Mamet, who is now solidly part of the contemporary canon, made his name as part of a little flowering of American arts in the 1970s and 1980s that gloried in the androcentric. It was as if a whole generation of art were inspired by Butch Cassidy and the Sundance Kid, as movies, books, and plays explored — luxuriated almost — in counting the many ways of male bonding: buddies homoerotic-style, father-son-style, Bickersons-style. Playwright Sam Shepard, the Steppenwolf and Goodman theaters in Chicago, James Dickey, Jim Harrison, and Tom McGuane were a few of the big names in this testosterone-soaked cohort. Mamet's trademark contribution is dialogue that mimics how people really do talk, with all the repetitions, trail-offs, and non sequiturs.

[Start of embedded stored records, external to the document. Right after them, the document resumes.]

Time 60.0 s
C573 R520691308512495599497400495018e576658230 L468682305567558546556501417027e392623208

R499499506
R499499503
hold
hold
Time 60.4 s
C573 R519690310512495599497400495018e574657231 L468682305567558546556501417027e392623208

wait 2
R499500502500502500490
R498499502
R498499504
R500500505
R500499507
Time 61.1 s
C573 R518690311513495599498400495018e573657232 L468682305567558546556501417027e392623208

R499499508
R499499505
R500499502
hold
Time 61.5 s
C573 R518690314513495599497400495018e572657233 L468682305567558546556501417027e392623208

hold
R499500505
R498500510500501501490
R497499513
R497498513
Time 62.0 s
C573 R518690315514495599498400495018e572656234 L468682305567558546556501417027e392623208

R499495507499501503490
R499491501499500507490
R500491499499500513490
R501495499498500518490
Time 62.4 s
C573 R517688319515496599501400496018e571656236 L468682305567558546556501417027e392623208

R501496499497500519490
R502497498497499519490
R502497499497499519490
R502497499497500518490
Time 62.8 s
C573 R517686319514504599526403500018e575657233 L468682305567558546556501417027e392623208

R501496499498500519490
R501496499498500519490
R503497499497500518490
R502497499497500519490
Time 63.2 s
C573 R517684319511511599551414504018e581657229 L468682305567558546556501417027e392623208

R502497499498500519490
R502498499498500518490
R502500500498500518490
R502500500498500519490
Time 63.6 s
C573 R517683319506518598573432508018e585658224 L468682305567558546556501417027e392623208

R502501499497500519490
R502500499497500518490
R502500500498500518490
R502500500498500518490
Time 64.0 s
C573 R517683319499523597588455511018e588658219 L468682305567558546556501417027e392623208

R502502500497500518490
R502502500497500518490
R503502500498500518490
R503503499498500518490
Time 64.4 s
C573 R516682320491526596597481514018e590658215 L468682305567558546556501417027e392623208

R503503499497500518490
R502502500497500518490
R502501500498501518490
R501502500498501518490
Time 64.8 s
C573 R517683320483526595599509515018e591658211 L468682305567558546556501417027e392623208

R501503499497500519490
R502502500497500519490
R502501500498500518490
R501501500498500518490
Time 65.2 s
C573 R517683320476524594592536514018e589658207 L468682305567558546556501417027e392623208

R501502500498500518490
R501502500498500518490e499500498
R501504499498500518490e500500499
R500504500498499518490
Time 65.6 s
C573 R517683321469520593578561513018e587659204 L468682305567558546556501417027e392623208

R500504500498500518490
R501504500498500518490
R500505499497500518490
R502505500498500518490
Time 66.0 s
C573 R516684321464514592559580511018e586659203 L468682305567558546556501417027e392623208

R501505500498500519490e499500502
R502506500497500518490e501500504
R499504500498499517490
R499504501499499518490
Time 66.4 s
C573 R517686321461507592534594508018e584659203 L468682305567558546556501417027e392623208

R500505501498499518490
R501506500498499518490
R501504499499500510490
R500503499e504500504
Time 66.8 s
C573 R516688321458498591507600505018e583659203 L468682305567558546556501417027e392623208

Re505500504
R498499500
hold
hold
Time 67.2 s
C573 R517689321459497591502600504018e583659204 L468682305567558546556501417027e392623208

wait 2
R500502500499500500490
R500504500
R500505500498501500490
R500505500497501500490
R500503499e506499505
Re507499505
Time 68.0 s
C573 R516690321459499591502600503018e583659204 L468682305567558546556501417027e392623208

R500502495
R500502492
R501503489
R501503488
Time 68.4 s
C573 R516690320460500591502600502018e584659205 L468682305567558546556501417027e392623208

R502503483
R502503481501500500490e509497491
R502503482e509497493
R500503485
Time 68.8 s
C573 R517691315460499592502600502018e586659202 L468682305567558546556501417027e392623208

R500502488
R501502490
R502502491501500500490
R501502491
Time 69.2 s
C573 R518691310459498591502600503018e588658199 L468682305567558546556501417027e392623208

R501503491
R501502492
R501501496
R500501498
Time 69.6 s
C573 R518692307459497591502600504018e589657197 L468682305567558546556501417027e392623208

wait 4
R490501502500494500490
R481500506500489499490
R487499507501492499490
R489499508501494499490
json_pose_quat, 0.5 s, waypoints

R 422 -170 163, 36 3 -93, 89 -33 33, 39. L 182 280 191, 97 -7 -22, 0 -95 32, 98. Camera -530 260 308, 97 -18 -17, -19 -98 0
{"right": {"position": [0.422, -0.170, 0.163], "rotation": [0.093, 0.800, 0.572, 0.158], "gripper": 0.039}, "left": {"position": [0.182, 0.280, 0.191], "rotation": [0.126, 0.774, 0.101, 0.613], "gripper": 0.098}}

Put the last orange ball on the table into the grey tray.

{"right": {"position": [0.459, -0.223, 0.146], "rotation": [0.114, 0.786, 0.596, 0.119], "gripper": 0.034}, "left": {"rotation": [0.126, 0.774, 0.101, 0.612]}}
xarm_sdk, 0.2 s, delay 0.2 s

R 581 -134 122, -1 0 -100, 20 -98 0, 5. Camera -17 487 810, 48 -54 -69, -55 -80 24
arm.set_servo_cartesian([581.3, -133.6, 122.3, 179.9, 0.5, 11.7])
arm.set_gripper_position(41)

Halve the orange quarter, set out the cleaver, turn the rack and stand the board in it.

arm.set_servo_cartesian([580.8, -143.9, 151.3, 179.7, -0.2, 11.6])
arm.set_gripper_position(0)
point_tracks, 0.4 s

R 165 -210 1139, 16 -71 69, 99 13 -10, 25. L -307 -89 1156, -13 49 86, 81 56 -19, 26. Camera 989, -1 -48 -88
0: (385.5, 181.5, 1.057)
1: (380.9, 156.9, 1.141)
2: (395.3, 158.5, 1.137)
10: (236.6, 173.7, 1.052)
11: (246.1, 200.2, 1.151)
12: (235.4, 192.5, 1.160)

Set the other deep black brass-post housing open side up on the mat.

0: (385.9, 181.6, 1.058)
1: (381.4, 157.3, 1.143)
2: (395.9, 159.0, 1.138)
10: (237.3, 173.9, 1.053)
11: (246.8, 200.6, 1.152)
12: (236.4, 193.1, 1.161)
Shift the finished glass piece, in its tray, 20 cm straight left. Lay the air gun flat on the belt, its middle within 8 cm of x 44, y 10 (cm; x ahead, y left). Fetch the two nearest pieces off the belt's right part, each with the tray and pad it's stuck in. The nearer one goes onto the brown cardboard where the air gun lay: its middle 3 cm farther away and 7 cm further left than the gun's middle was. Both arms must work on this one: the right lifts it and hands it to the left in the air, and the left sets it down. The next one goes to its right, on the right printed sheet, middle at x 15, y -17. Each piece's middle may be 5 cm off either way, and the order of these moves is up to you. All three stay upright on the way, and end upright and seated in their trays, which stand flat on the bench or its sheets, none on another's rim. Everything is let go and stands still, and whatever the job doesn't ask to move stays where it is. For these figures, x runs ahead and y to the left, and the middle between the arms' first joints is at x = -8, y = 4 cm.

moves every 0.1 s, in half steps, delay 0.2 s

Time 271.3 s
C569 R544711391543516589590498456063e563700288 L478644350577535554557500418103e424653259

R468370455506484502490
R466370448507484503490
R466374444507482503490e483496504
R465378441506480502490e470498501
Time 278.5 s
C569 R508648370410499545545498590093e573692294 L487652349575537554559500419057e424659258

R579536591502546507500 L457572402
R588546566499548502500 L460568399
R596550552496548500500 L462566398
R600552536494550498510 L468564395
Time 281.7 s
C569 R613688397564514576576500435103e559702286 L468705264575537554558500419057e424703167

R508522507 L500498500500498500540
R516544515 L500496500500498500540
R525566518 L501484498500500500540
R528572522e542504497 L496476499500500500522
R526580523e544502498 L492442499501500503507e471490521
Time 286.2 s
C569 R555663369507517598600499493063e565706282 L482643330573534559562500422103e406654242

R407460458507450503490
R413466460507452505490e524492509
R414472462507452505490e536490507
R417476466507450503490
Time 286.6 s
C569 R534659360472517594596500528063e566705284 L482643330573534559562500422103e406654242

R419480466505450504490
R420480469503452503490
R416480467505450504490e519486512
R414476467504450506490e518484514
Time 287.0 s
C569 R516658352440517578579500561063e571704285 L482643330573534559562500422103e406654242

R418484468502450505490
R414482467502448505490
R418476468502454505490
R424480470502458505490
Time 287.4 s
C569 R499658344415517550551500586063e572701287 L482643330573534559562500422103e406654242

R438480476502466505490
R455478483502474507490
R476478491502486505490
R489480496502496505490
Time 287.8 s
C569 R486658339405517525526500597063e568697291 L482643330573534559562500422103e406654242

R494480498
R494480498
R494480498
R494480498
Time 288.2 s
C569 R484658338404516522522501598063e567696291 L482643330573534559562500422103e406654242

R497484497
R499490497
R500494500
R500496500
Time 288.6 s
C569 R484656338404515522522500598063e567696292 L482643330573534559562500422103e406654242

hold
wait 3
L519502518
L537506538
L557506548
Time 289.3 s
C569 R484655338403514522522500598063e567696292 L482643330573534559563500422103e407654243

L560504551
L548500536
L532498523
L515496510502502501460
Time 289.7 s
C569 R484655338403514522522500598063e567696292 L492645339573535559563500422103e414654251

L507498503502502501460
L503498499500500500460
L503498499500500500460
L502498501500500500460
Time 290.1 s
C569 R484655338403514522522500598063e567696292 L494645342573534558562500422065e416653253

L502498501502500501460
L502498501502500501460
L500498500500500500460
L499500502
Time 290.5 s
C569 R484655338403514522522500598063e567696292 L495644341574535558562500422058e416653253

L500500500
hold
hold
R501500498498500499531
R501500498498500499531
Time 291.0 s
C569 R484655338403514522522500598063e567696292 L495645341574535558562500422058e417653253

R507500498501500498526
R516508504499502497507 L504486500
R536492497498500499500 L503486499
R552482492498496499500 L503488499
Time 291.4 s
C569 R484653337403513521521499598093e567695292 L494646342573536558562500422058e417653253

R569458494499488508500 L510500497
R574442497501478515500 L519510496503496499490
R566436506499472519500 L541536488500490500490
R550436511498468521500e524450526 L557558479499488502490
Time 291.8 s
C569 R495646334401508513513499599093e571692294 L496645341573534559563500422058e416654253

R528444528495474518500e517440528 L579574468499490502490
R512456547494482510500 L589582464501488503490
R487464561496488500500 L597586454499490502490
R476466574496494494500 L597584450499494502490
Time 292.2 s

While some of the work of that era is now about as appealing as old gym socks, Mamet's still seems deep and real, always about genuine fault lines and seismic movement in human interactions. This play is about two men, one old, one young, and the passing of the torch. It's about theater as a sacrament. It's about the dailiness of life, the moments of poetry bookending toil and irritation. It's also funny and fast paced, and John Seibert's director's note in the program even provides a good orientation to Mamet's complex view of the world — something you might otherwise miss, for Mamet is never particularly heavy handed with his messages.

A Life in the Theater continues its run at Performance Network through Sunday, June 11.